Note: don’t need explicit prices to run
prices don’t change which paths are shortest
but with good prices, can use Dijkstra’s fast algorithm.
Limitations:
unit capacity
no negative edges
Lets handle negative arcs.
Min-cost circulation
Still unit-cap edges (or at least small flow)
Can’t do shortest paths to eliminate
So, try brute force
saturate all negative arcs
creates excesses, deficits
now, need to send excess back to deficits
find min-cost flow in residual graph
(know one exists, namely saturations)
sum of saturations and flow back is circulation
and, since min cost flow back, min-cost circulation
now, no negative arcs
so shortest augmenting path works
total excess is \(m\)
so \(m\) augmentations send it back
time \(O(m^2\log m)\)
Handle min-cost flow via max-flow plus above min-cost circulation
Scaling Min-Cost flow
Capacity Scaling
Scale in capacity bits one at a time. (Edmonds Karp 1972)
min-cost circulation problem
in scaling step, double capacities, possibly add 1
double flow values
changes residual capacities by at most 1
so some negative reduced cost arcs might get capacity 1
how fix? just like unit case
saturate all negative cost arcs (creates excess, deficits)
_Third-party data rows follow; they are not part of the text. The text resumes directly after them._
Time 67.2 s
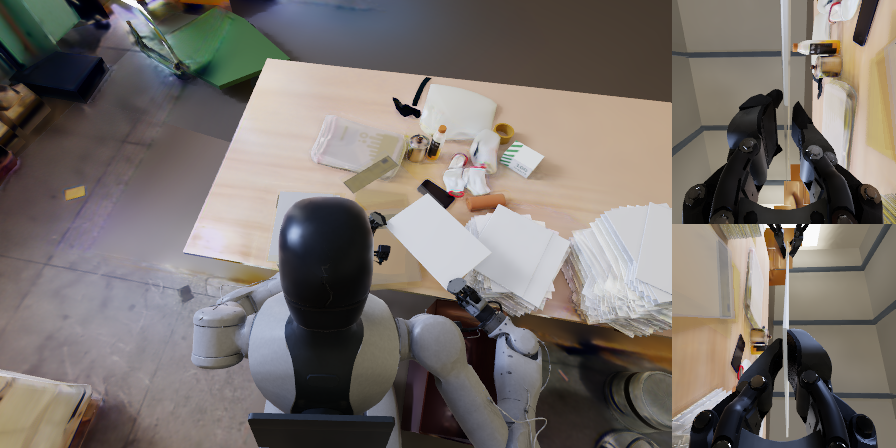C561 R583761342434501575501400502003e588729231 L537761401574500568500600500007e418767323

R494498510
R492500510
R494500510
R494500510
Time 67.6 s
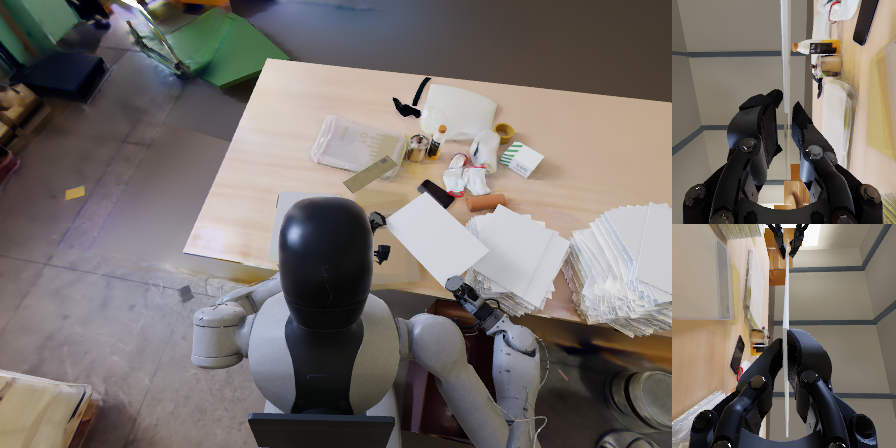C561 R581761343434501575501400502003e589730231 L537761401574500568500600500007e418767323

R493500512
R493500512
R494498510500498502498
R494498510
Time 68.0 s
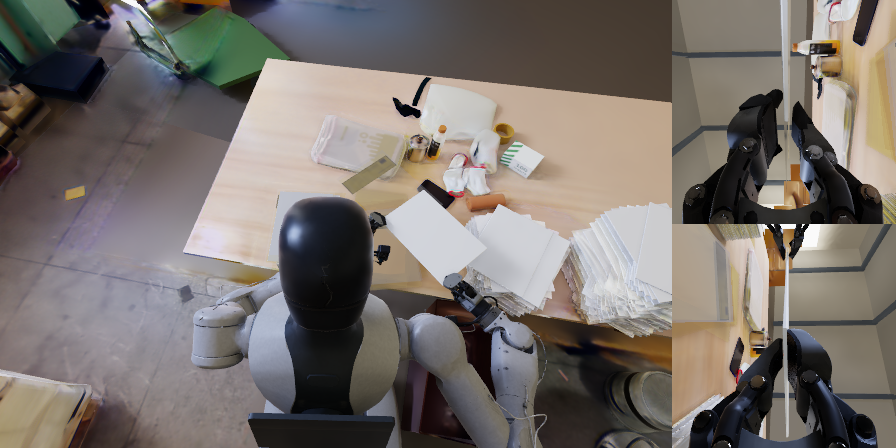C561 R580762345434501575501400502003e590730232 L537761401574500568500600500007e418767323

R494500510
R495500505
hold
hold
find min-cost flow to ship excesses to deficits (know one exists)
total excess \(O(m)\)
so \(O(m)\) shortest augmenting paths solve
time \(O(m^2 \log n)\)
\(O(\log U)\) phases
total \(O(m^2 \log n \log U)\).
Cost Scaling
HW
Complementary Slackness
Looking ahead to linear programming.
what do merchants do? think about reduced costs.
if reduced cost positive, noone will ship: flow 0 on edge
if negative, will ship: flow equals capacity on edge
if 0, don’t care: flow arbitrary on edge.
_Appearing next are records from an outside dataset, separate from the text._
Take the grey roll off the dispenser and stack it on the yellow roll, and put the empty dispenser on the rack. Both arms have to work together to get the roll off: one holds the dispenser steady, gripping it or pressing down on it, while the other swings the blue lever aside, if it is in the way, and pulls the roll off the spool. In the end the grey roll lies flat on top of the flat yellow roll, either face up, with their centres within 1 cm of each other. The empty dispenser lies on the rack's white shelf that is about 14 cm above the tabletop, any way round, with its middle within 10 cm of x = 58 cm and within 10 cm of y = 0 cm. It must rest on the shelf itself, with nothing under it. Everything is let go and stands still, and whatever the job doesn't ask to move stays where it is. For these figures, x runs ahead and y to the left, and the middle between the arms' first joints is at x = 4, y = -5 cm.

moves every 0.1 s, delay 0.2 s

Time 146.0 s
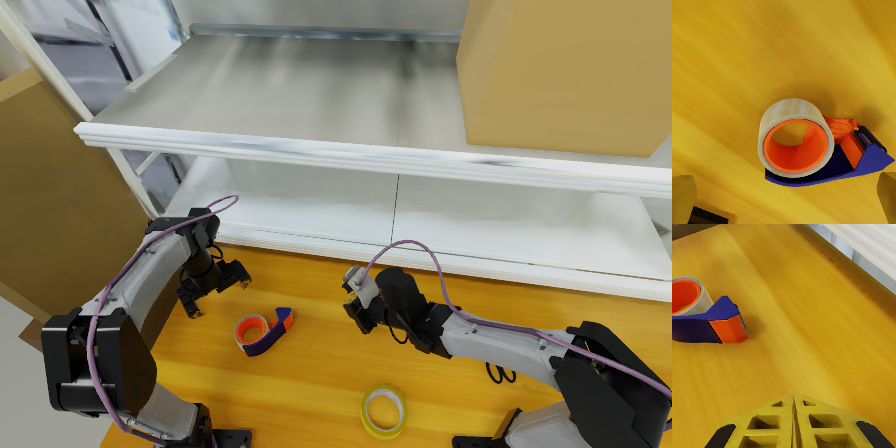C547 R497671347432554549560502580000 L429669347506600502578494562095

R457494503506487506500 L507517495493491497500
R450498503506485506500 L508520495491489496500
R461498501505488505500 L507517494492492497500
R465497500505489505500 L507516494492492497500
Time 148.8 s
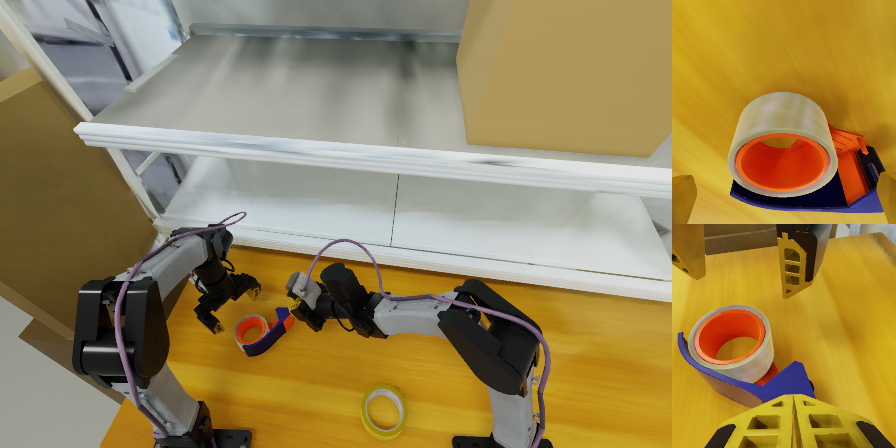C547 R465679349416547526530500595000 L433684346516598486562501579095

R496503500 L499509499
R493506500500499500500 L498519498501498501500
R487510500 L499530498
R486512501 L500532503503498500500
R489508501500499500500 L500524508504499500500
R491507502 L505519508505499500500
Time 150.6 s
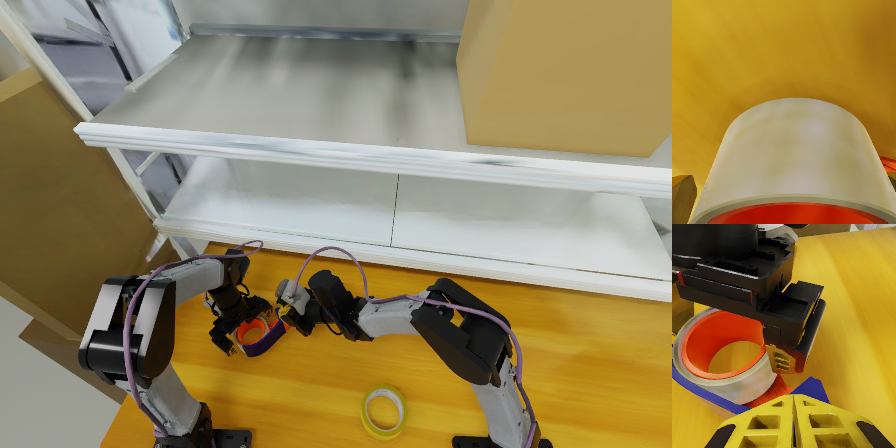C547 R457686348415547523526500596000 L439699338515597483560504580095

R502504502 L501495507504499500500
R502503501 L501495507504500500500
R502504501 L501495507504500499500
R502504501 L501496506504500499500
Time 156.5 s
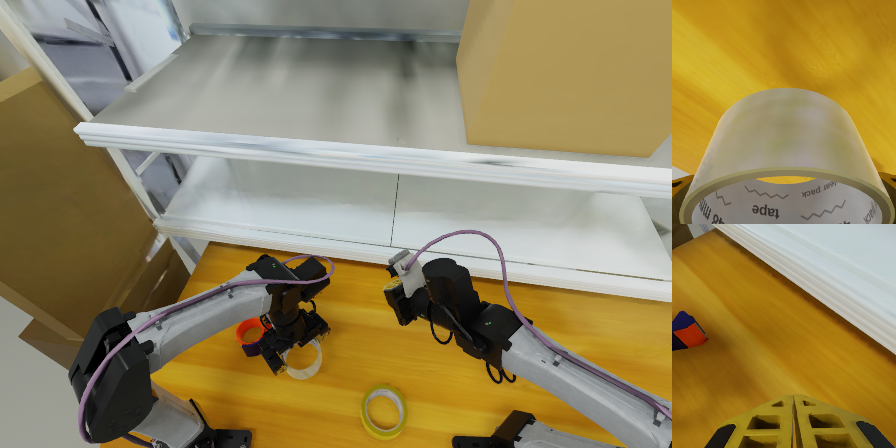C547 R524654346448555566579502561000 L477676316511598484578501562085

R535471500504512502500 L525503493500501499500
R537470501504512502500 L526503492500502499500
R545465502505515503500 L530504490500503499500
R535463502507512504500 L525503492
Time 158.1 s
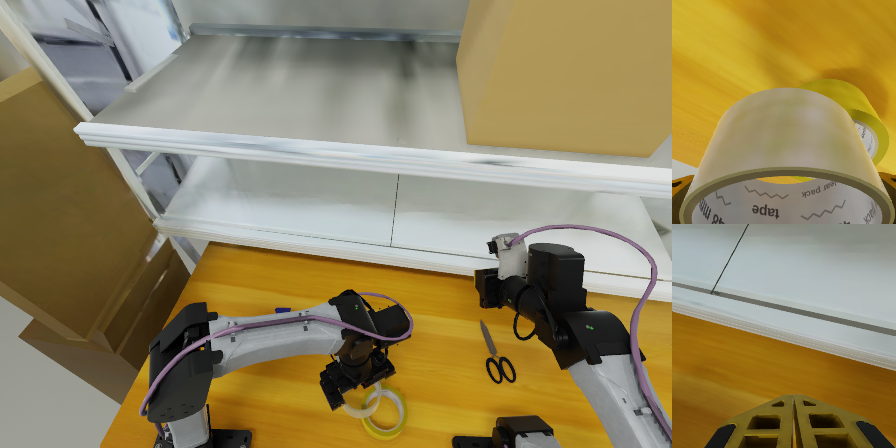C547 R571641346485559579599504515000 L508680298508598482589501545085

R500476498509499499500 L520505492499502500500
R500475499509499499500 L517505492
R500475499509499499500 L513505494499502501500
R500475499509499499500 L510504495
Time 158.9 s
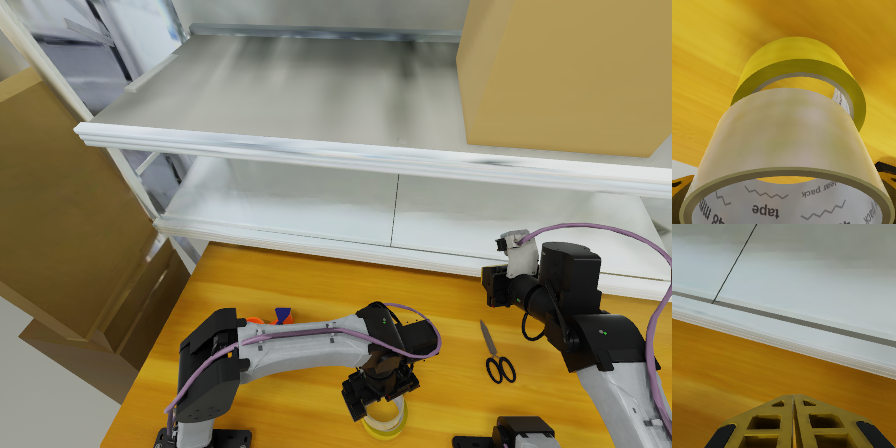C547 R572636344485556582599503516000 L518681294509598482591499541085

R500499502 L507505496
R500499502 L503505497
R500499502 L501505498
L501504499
flow with these properties has complementary slackness:, another optimality condition.
complementary slackness implies optimal, since no residual negative reduced cost arcs
suppose optimal. assign prices so no residual negative cost arcs. implies any negative reduced cost original arc is saturated, any positive reduced cost arc empty (since reverse would have neg cost)
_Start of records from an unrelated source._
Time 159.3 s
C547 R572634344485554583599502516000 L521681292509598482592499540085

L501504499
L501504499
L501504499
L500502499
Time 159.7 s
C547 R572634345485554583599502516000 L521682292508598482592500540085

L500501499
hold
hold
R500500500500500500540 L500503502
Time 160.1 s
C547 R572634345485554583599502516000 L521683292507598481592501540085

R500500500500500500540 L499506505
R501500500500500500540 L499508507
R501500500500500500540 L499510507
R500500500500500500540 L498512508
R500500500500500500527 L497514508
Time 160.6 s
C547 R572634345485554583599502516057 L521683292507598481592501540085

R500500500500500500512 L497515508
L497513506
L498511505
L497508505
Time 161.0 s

Complementary slackness is on original graph, corresponds to feasible pricing on residual graph
Given feasible price function, can find opt flow easy:
delete positive redued cost arcs (no flow in optimum)
saturate negative arcs
creates excesses/deficits at nodes
ship excesses to deficits on 0-cost arcs
know this can be done, since optimum does
do by creating supersource for excesses, supersink for deficits, finding max-flow on 0 arcs
saw converse: given flow, need to compute optimum distances. So min-cost flow really is max-flow plus shortest paths!
some flow algs use prices implicitly, to prove correctness
others use explicitly, to guide solution.
Conclusion
Finish remarks on min-cost flow.
Strongly polynomial algorithms exist.
Tardos 1985
minimum mean-cost cycle
reducing \(\epsilon\)-optimality
“fixing” arcs of very high reduced cost
best running running time roughly \(O(m^2)\)
best scaling time (double scaling) \(O(mn \log\log U \log C)\).